Toda la tramoya de la campaña electoral quedó guardada en un almacén en cuanto se supo el nombre del vencedor y lo que ahora importa es ajustar las promesas a la realidad. “No es preciso dejarse encerrar en un programa, por razonable que sea –sostiene Laurent Joffrin, director del semanario de izquierdas Le Nouvel Observateur–. Para enderezar el país, es necesario un poder de salud pública, inflexible y pragmático a la vez. Una reactivación europea, una reforma francesa: todo esto es bueno y necesario. Pero es preciso no retroceder ante la confrontación con las feudalidades financieras o los dogmatismos de Bruselas. Ni frente a las medidas dolorosas: es preciso también hacer el Estado más eficaz y menos costoso, salvo que sucumbamos bajo el peso de la deuda; será preciso animar a la empresa, que crea empleos; será preciso flexibilizar el mercado de trabajo, que protege a los protegidos y humilla a los excluidos del empleo”.

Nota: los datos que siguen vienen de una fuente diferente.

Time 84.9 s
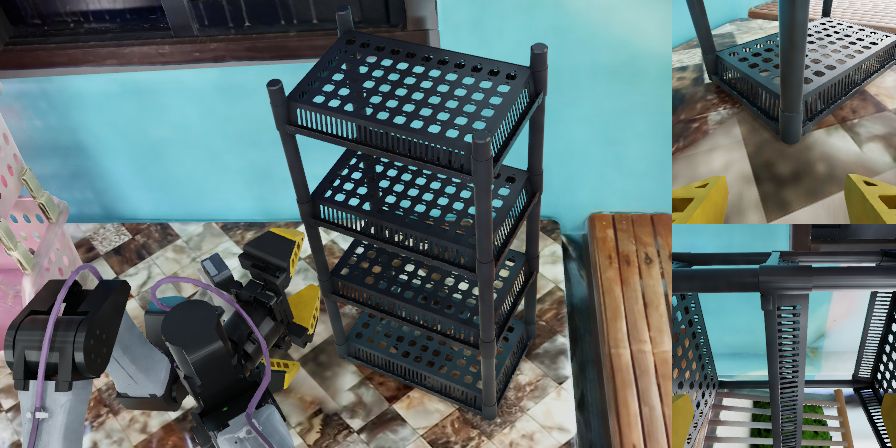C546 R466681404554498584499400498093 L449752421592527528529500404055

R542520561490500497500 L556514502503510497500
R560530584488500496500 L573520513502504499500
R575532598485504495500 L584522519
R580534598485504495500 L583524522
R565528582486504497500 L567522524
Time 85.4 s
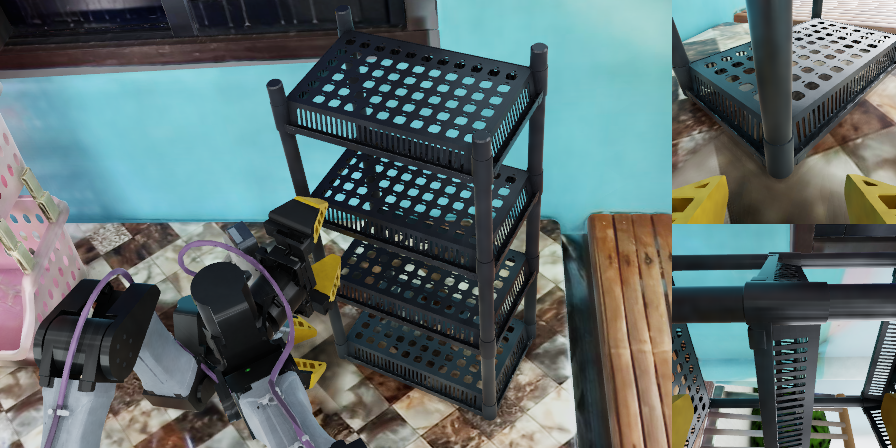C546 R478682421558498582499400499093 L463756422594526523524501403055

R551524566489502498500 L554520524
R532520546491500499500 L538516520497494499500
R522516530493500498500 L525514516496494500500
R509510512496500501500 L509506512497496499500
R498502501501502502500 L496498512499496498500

Este realismo poselectoral no excluye la confrontación política que se avecina dentro y fuera de Francia. La interior se sustanciará a la vuelta de un mes, cuando se hayan celebrado las elecciones legislativas –10 y 17 de junio–, que son en la práctica la tercera vuelta de las presidenciales. La exterior tiene dos citas a pocos días vista: la reunión del G-8 en Camp David –18 y 19 de mayo– y la convocada el 23 en Bruselas para que los socios de la UE debatan qué mecanismos de crecimiento pueden ponerse en marcha para rescatar al continente de la recesión. La batalla electoral se dilucidará entre la necesidad de Hollande de disponer de una mayoría holgada en la Asamblea Nacional y la necesidad de la derecha clásica, englobada por la heteróclita formación  de los herederos del gaullismo (UMP) e impugnada por la extrema derecha (Frente Nacional), de no iniciar una larga travesía del desierto con todas las instancias de poder en manos de la izquierda. La discusión económica se atendrá a la resistencia de Alemania a introducir medidas anticíclicas para salir de la crisis (vía estadounidense) o a que las acepte con la boca pequeña y bajo denominaciones que no hieran a nadie.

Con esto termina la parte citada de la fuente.